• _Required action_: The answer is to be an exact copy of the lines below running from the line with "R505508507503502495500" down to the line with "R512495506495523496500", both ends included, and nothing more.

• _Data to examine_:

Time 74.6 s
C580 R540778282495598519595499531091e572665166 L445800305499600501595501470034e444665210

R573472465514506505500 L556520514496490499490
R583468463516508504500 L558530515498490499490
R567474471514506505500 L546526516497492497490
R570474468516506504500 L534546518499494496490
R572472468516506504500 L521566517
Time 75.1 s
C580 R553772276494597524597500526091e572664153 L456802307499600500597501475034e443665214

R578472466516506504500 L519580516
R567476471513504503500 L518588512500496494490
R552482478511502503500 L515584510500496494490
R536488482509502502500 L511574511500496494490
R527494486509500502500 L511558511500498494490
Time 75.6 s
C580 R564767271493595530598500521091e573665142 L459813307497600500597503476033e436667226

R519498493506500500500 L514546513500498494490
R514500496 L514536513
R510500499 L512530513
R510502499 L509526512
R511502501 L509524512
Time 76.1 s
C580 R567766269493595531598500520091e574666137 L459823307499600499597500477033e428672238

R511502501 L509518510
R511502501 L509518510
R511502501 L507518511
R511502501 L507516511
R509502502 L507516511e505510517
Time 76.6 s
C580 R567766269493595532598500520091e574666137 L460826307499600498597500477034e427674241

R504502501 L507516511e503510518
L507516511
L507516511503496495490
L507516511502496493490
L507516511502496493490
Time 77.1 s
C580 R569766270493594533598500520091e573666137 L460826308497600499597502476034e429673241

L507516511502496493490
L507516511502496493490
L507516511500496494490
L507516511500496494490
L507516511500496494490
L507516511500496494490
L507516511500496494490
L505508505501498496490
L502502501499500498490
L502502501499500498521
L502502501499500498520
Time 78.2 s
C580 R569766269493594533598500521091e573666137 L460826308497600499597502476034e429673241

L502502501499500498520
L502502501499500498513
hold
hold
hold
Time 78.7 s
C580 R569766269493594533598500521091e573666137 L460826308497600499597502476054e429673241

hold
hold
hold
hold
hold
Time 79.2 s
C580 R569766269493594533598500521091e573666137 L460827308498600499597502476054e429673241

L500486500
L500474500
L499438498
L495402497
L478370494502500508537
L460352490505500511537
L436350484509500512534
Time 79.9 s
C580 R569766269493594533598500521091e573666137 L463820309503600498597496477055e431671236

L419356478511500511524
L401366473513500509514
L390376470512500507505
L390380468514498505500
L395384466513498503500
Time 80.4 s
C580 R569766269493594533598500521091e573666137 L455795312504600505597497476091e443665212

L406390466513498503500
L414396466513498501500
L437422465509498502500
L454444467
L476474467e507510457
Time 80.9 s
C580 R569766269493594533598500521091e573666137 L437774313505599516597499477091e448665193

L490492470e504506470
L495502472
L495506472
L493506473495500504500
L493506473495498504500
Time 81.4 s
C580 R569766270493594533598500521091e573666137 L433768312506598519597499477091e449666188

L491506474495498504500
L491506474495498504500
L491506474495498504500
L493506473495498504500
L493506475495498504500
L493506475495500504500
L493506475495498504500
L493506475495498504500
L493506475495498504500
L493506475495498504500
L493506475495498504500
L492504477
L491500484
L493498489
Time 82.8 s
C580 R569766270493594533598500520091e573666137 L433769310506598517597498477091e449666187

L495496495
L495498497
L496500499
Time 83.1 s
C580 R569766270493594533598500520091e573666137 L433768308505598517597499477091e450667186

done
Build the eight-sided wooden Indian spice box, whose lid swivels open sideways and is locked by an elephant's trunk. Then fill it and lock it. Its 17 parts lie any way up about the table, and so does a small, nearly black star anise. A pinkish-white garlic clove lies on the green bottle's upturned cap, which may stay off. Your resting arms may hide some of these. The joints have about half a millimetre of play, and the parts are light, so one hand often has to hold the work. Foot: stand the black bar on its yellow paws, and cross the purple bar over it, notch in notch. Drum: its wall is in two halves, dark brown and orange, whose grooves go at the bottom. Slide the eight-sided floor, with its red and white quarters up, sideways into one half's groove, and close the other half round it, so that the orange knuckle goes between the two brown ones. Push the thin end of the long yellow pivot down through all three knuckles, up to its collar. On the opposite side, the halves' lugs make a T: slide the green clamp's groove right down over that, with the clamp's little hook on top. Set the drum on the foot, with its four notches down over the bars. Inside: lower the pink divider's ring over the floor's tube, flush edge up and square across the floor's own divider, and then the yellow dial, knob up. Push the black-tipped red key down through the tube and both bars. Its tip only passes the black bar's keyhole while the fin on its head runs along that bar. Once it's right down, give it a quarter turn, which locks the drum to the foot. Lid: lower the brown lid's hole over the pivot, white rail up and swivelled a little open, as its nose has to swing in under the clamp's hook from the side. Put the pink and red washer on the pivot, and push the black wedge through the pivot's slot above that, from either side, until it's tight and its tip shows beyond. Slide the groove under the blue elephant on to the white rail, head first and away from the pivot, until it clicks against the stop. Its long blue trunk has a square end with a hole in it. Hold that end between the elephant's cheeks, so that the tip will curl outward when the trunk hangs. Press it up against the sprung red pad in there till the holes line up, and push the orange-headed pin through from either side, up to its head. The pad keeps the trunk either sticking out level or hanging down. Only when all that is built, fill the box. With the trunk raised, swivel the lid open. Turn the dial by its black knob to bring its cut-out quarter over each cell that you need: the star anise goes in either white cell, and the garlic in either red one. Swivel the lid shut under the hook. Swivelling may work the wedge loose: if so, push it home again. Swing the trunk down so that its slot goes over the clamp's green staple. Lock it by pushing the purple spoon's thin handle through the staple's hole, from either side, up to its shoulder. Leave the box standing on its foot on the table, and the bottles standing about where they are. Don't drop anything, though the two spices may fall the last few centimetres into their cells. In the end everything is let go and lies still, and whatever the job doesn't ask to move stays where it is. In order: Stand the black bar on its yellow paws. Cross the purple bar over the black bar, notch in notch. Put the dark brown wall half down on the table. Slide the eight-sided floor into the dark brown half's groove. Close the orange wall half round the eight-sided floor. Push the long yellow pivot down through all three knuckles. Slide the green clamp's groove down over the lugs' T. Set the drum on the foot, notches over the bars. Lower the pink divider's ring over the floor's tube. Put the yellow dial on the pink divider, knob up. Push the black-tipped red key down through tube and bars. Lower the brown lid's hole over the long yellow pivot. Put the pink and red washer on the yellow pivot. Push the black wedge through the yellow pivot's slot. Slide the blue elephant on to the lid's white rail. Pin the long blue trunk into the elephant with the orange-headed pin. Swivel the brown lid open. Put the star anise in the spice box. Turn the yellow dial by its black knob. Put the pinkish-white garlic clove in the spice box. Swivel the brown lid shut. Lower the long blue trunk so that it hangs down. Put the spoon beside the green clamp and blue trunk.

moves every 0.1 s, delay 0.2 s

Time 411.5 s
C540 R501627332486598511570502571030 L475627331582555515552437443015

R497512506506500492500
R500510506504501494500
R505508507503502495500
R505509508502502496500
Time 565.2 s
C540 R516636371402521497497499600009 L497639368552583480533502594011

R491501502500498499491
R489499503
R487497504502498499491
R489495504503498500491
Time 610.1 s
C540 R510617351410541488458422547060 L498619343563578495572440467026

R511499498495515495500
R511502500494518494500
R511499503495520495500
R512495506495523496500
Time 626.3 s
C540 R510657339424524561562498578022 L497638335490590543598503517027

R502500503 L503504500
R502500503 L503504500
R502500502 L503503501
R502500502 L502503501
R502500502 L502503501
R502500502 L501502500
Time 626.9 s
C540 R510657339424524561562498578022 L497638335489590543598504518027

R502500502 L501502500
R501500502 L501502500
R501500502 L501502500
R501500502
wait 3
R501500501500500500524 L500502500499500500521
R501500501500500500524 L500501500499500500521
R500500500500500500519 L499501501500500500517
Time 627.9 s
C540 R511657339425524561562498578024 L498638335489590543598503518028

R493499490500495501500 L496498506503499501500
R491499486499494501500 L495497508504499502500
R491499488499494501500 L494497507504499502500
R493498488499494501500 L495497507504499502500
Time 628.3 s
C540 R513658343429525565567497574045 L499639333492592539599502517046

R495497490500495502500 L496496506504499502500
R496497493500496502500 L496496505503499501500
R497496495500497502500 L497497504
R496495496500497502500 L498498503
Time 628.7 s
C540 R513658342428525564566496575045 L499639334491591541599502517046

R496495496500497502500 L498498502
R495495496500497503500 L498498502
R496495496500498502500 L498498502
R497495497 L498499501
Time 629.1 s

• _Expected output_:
R505508507503502495500
R505509508502502496500
Time 565.2 s
C540 R516636371402521497497499600009 L497639368552583480533502594011

R491501502500498499491
R489499503
R487497504502498499491
R489495504503498500491
Time 610.1 s
C540 R510617351410541488458422547060 L498619343563578495572440467026

R511499498495515495500
R511502500494518494500
R511499503495520495500
R512495506495523496500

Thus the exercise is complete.